Have I Been Pwnd” is a free-to-use service that informs users if their personal data such as login details, or email addresses are found being exposed after a security incident.

This week, Have I Been Pwnd reported that it identified a data dump of over 114 million email addresses connected to Gravatar has been exposed. The Gravatar breach data was only email addresses and names, no passwords were reported as part of the data set.

How did the Gravatar breach happen?

Gravatar is based on a simple, and very clever design. Ir is extremely easy to implement, and it comes at no cost, which is likely why it has been so widely adopted.

Gravatar’s simple design utilizes md5 hashes (or one-way encryption) of email addresses to access a user’s gravatar image and profile.

This clever design allows for anyone to look up your public gravatar image and profile if they know your email address, but makes it difficult to figure out what your email address is from your gravatar image or profile URL alone.

Difficult, but not impossible.

There are applications designed to brute-force md5 hashes, you just need some computing power and time.

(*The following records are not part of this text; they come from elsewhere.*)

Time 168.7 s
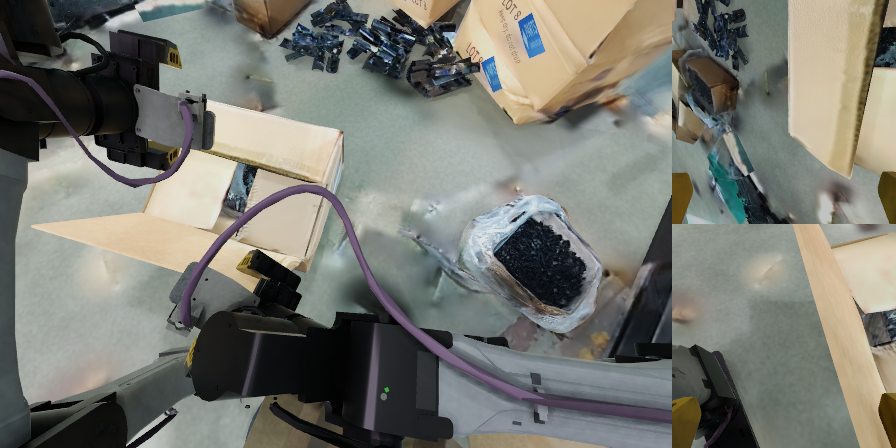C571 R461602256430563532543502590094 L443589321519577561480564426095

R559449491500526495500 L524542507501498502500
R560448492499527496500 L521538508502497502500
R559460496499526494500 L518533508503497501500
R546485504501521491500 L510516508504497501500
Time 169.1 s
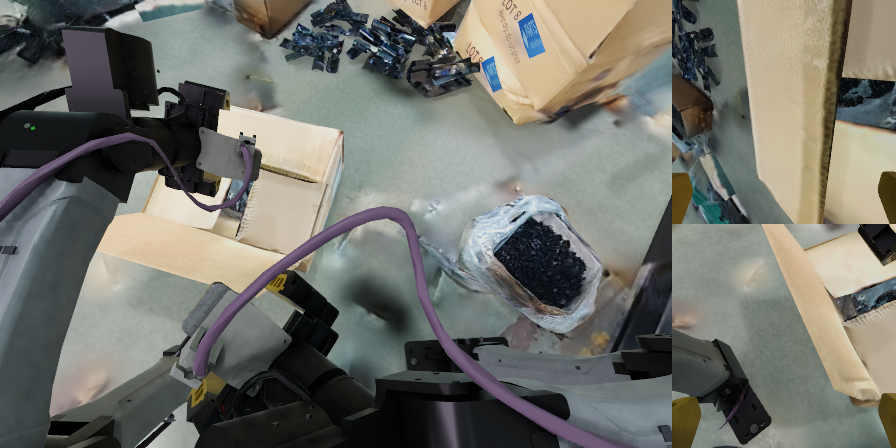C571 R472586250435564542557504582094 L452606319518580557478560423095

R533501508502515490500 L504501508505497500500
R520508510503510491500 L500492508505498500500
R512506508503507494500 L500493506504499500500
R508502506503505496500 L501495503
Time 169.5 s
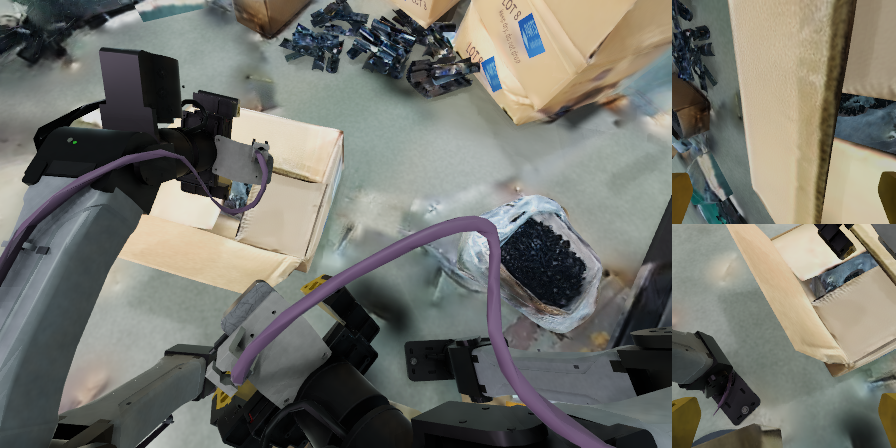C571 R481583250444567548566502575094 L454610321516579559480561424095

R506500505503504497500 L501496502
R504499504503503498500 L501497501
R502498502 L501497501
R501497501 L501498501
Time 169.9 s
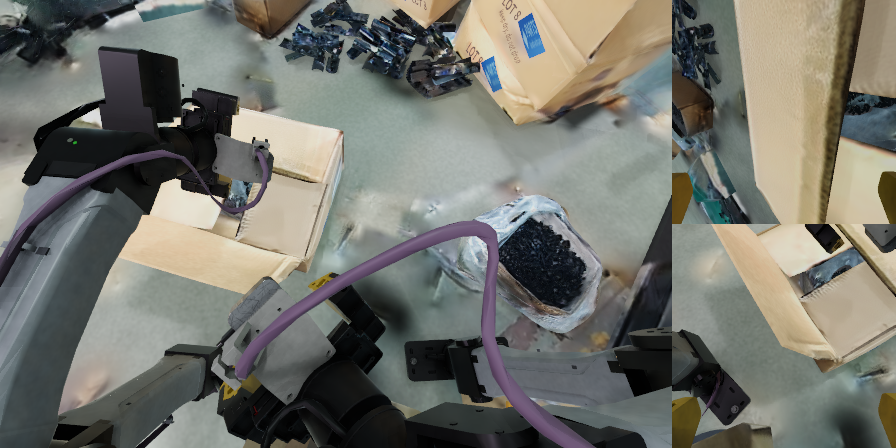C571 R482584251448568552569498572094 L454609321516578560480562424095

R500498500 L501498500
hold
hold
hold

To protect against this, you can add a secret salt whenever you use one-way encryption like md5 hashes, secret salts make it significantly harder to brute force a hash if the secret is not known.

gravatar breach
Screenshot from https://en.gravatar.com/

Unfortunately, secret salts are something Gravatar can not implement with its current design and implementation, Gravatar relies on the usage of an unsalted hash of each person’s email address and has been implemented this way for the last 20 years.

This risk has been brought up publicly multiple times, in 2008, in 2013, and again in 2016. Then, in 2020 a security researcher named Carlo Di Dato found they were able to view public profile data based on the Gravatar user’s ID number, bypassing the need to brute force the hash entirely.

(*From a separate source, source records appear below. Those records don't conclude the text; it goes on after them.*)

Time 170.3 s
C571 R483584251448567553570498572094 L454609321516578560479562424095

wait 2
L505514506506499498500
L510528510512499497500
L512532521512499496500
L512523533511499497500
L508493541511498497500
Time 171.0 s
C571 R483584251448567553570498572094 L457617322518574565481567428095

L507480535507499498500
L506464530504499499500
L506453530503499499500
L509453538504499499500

This issue was reported to Gravatar before being released publicly and Gravatar no longer allows access to look up profiles by their ID number.

Unfortunately, it looks like many users of Gravatar have had their emails exposed due to either brute-force attacks or the user ID enumeration.

Gravatar’s core design was from a different time, we’re talking MySpace and Digg; Facebook and GitHub are barely getting started; Slack and Instagram don’t exist. A free service like Gravatar would be highly appealing and provide reasonable security at that price.

Weekly knowledge

From Web 2.0 to Web3

The internet has changed a lot in the last 20 years. Websites transitioned from static content to communities and social networks. Technology that was huge 20 years ago, like Real Player or Adobe flash, has been phased out as they no longer fit into the current web ecosystem, or they cause more problems than they solve.

This transition into a social web is known as Web 2.0 and was driven by many Open Source projects, the technology they developed, and the communities behind them.

gravatar breach
Photo by Bethany Legg on Unsplash

Websites like GitHub, frameworks like WordPress, communities like Stack Overflow. These projects were led by pioneers who saw the problem, built a solution, and enriched the web for everyone.

Now, new pioneers are looking toward the future, looking to see how they can solve new problems, problems like centralization of control, and inadequate privacy controls. Problems that have been codified into law in some countries, problems that will not go away.

These pioneers are designing solutions so drastic it is being called Web3, and I am looking forward to seeing what this next generation of pioneers builds for the world.

Thanks and Appreciation

Thanks go out to the developers of PublishPress, for releasing the patch and securing their code.

Further thanks are extended to haveIbeenPwned, a service built by Troy Hunt after he identified a problem and built a solution.

I extend this thanks to all of the other internet innovators as well. In the past, you built what is known as Web2.0, and in the future new innovators will build and define, what Web3 will be. We do not know who the web3 pioneers are just yet, but I bet they will see problems and will put in the work to build the solutions.